Vogliamo poter convivere

Pubblicato il 29-06-2014

di Redazione Sermig

Le banlieu francesi, i ghetti di tante città europee… una integrazione formale e non sostanziale come possono aiutare le persone a vivere e a convivere?

Nell’ultimo mese, le numerose perdite di vite umane causate dagli incendi nelle case di immigrati a Parigi e a Berlino ci hanno ricordato che gli immigrati non sono un problema ma che - parafrasando un concetto che dom Luciano Mendes ci aveva aiutato a maturare relativamente ai bambini di strada - possono essere la soluzione dei nostri problemi, perché ci sradicano dalla cultura dell’egoismo, del razzismo, della non volontà di accoglienza, della chiusura alla mondialità, di un umanesimo che ama l’umanità ma disprezza l’uomo.

Come Sermig, già dagli inizi della nostra esperienza per accogliere l’uomo che si sentiva senza radici nella nostra società, abbiamo puntato sulla reciprocità dei rapporti per poter contribuire a costruire un pezzetto di pace. Dieci anni fa avevamo redatto un documento i cui spunti ci pare siano ancora oggi stimolanti (vedi sotto).

VOGLIAMO POTER CONVIVERE

I problemi della nostra città sono i nostri.

Oggi, la gente di Torino, e di molte altre città d’Italia, è sconcertata, ha paura. Sta constatando che molte case, molte strade, sono invivibili: luoghi di violenza, di spaccio e di uso sfacciato della droga davanti a tutti, di scippi, di ruberie… Noi condividiamo molte di queste paure. E la gente si sente abbandonata dalle Istituzioni, salvo casi eccezionali, sovente dettati da demagogia.

Noi, un popolo di emigranti, corriamo il rischio gravissimo di diventare un popolo chiuso e di apparire razzista. Perché, senza preparazione, abbiamo subito una “invasione”.

Non vogliamo accettare ghetti, luoghi di miseria e violenza, perché, come testimonia la storia in ogni parte del mondo, non hanno mai contribuito a costruire una società in pace. Non vogliamo accettare nuovi schiavi costretti per paura ad accettare lavori infami, abitazioni indegne. Non vogliamo accettare nuove schiave costrette a vendere il proprio corpo per comprare la libertà.

Vogliamo accogliere con serietà e con metodo, promuovendo un progetto concreto di convivenza. Ma è anche necessario che le Istituzioni svolgano responsabilmente il loro ruolo.

Vogliamo poter convivere con persone che giungono dal Maghreb, dall’Africa nera, dai Paesi dell’Est, da mondi diversi. Conosciamo, per esperienza diretta, le realtà da cui provengono e i motivi che li hanno portato nel nostro Paese: spesso non hanno potuto conoscere la democrazia, hanno vissuto in una tradizione religiosa o ideologica ritenuta opprimente, hanno subito povertà materiale e culturale.

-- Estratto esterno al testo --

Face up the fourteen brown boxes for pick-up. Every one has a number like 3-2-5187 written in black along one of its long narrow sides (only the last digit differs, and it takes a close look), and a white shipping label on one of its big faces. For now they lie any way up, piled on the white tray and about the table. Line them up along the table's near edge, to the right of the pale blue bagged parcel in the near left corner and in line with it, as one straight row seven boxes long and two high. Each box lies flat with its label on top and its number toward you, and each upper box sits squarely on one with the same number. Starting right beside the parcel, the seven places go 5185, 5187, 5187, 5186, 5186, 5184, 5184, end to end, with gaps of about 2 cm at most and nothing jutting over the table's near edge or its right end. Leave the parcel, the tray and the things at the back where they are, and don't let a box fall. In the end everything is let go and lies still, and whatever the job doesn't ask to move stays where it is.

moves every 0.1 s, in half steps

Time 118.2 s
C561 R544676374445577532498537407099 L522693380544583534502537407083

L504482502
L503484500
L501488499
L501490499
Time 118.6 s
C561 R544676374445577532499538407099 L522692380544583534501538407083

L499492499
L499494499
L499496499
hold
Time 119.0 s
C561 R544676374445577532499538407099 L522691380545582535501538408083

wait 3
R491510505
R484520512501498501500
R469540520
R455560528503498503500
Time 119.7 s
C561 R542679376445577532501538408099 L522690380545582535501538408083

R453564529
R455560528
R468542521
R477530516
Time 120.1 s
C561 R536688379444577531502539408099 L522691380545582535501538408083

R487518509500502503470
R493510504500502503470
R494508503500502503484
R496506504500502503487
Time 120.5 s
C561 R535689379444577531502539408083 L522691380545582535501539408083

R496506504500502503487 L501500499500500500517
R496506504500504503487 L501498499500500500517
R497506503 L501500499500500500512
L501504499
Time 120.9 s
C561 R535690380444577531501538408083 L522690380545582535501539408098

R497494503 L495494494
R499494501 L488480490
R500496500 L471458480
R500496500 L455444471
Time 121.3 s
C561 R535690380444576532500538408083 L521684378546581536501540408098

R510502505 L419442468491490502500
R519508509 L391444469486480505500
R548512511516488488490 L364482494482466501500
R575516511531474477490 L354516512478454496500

 È evidente la difficoltà di comunicare, di integrarsi nella realtà tanto diversa che trovano, fondata su valori conquistati, come la democrazia e la tolleranza, e anche su un benessere purtroppo degenerato nel consumismo.

Le reali diversità possono creare disorientamento e contrasto o diventare opportunità di confronto e di arricchimento. Ma attraverso un dialogo che va aiutato.
L’incontro tra diverse culture, religioni, razze è positivo quando affrontato con il desiderio di reciprocità e con il concetto di mondialità nel cuore.

L’accoglienza non deve tradursi in semplice assistenza paternalistica. Occorre insistere sulla reciprocità di diritti e doveri. Deve essere richiesto loro, con fermezza, di conoscere e rispettare la società che li accoglie, nella sua cultura, nelle sue leggi.
Deve essere favorita la presenza regolare di chi dimostra buona volontà mediante l’inserimento nelle opportunità di lavoro che esistono, l’accesso ad una casa e l’assistenza sanitaria, come altrettanto va applicata la legge nei riguardi di chi delinque.

Non c’è solidarietà vera senza giustizia vera, non c’è giustizia vera senza comprensione, che chiama in causa la responsabilità di ciascuno.

Noi, popolo che nella sua storia ha conosciuto i drammi dell’emigrazione, abbiamo la capacità di innescare un vero processo di pace. È un cammino impegnativo: prima di tutto dobbiamo superare la fase della rabbia e dell’emergenza, per poter entrare in una dimensione in cui possa emergere il positivo, in cui sempre più persone siano disponibili a farsi carico di una fetta di problemi, senza aspettare interventi “miracolistici”.

Occorre che educhiamo e ci educhiamo sempre più alla responsabilità, al saper gestire la libertà che abbiamo, a rispettare gli altri. Lo sforzo educativo richiede tempi lunghi, fatica, fermezza, determinazione, ma è una delle poche strade a disposizione di ogni cittadino che consenta di costruire un futuro di convivenza civile.